I don't know what the standard definition is either.  I suppose the simplest
definition is that the code uses objects, but I think we can both agree
that's insufficient.  When I wrote that "is it OO" test, I carefully phrased
it so that it wouldn't give an answer for apps like how yours seems to be
structured.  Not because I wanted a cop out, but because I don't have good
answer about whether those apps are OO or not.

I think I'd say you have a procedural frontend system that leverages an OO
backend.  I really like Mach-II, but I think my preference is still for that
duality between the UI and the backend, for exactly the same reason as you.
HTTP is an inherently procedural protocol to work across, and forcing it to
interface directly with an OO system seems wrong in some ways.

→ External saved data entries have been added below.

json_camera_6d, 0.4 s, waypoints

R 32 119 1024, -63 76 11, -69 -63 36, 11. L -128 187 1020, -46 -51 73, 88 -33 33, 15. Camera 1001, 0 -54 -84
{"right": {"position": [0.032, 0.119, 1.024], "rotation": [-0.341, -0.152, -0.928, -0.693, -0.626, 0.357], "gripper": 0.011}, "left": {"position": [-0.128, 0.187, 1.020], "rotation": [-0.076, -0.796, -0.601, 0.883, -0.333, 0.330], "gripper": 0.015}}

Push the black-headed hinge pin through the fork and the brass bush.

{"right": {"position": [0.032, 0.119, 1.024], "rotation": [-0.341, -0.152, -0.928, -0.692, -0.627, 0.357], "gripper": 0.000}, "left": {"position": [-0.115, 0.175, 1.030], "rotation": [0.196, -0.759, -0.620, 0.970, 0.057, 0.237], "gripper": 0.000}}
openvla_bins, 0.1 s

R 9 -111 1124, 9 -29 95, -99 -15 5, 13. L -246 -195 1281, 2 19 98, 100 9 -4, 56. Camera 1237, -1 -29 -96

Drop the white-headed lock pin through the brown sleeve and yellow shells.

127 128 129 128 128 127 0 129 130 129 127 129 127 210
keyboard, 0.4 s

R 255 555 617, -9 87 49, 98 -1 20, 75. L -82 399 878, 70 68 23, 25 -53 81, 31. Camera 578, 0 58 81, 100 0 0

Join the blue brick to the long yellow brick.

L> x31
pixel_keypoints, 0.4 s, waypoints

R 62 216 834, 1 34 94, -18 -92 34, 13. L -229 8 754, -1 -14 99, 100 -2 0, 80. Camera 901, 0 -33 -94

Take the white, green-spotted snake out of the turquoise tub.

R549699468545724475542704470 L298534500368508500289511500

Before I dove into Mach-II, I wrote a couple FB4 apps where only the dsp_
fuses were actual fuses.  The entire model and most of the controller (the
parts that didnt' have to be in the switch) were all CFCs, and it worked
very well.  There were some minor issues with getting everything to play
nice, but much of that was with fusebox specifically, not with using a
procedural front-end.

Later, I converted one of those apps to Mach-II, and almost nothing changed.
Bascially the switch files became the mach-ii.xml file, and I had to add
some very thin listeners between the framework and my existing back end.
Pretty much everything else stayed the same.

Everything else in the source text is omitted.